The agent confirms scope only when something is genuinely ambiguous, and reports when it's done.
Rough cost
For ~40 search-added + ~30 cross-citation papers, the no-PDF workflow takes roughly 1–2M tokens and 5–10 minutes wall-clock. The cross-citation pass (Phase 6) is the slowest step.
Every phase is a single script you can run yourself. You supply the search
results (as rows.json); the toolkit does the verification and bookkeeping.
# Pick a topic slug and make a subdir.
mkdir my_topic && cd my_topic
# Phase 2 / 2b: run the search agent with tools/search_prompt_template.md
# filled in (forward search + a REQUIRED antecedents pass). Save the
# returned papers as rows.json — links MUST be DOI URLs.
# Phase 3: verify everything before trusting any of it.
python3 ../tools/verify.py --citations rows.json --out verify_report.json
# Phase 3f: rebuild every reference into canonical APA-7, then gate.
python3 ../tools/references.py --rows rows.json --out rows.json
python3 ../tools/references.py --rows rows.json --audit
# Phase 5: build the xlsx.
python3 ../tools/spreadsheet.py --rows rows.json --out my_topic_bibliography.xlsx
# Phase 5b: citation counts (attach to rows, rerun spreadsheet.py).
python3 ../tools/citations.py --rows rows.json --out citation_counts.json
# Phase 6: cross-citation pass; pick additions; repeat 3 + 5 for the batch.

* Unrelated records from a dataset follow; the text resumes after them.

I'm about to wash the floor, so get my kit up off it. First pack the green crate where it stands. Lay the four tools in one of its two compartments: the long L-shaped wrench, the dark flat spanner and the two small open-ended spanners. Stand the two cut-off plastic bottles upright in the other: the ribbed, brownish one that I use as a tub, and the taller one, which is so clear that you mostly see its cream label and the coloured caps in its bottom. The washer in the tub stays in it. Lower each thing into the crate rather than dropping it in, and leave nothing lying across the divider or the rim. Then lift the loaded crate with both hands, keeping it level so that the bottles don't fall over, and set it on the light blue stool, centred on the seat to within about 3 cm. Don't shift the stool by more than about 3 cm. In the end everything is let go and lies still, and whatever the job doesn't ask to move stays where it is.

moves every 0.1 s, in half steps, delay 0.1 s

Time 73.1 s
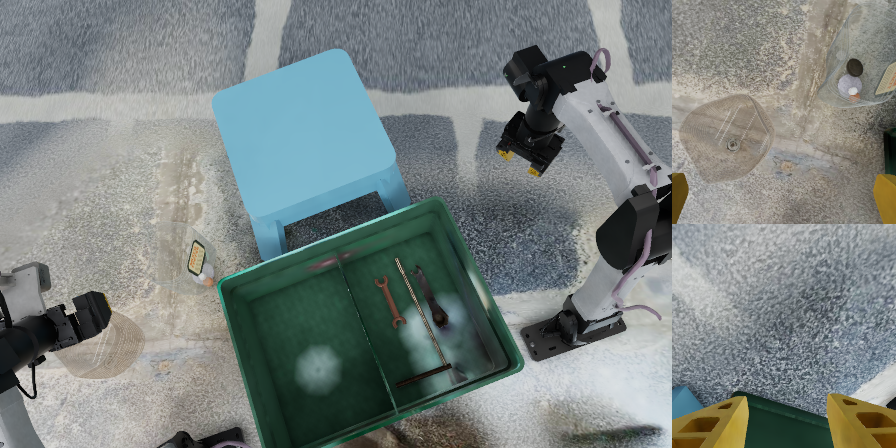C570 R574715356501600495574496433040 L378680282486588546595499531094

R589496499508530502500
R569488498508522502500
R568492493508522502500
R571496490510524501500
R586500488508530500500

python3 ../tools/xref.py --papers verified.json --exclude existing_dois.json \
--out xref_my_topic.json --min-cites 4 --resolve-unknown
The optional Phases 6b (families + figure) and 7 (review article) are on the Phases in detail page. PDF download (Phase 4) is opt-in.
Where things land¶
Each review lives in its own subdirectory under your bibliography root. The
JSON files are the source of truth; the .xlsx is rendered from them.
<bibliography_root>/
├── literature-review-toolkit/ <- this repo, cloned once
├── visual_cerebellum/ <- one review topic, one subdir
│ ├── visual_cerebellum_bibliography.xlsx <-- THE DELIVERABLE
│ ├── topic_definition.md (scope you & the agent agreed on)
│ ├── rows.json (the LIVE table — everything renders from it)

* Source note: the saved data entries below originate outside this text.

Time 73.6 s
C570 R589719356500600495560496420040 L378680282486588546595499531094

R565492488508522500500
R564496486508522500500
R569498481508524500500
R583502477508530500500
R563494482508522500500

│ ├── verify_report.json (Phase 3: OK / MISMATCH / NOT-FOUND per cite)
│ ├── citation_counts.json (Phase 5b: OpenAlex + S2 counts, cached)
│ ├── xref_visual_cerebellum.json (Phase 6: cross-citation frequency table)
│ ├── families.json / families.md (Phase 6b: grouping, if run)
│ ├── visual_cerebellum_families.html (Phase 6b: interactive figure; +svg/png/pdf)
│ ├── content.json (Phase 7: authored prose, if run)
│ └── Visual_Cerebellum_review.docx (Phase 7: AI-authored review, if run)
└── attention/ <- a different topic, separate subdir
└── attention_bibliography.xlsx
After Phase 3f, rows.json is the live table
Edit rows.json directly for any later change. Re-running an upstream
row-emitter is destructive — it wipes the canonical references and the
citation counts. To share results, send the .xlsx (or the .docx). To
extend or re-run later, the JSON files are what the toolkit reads from.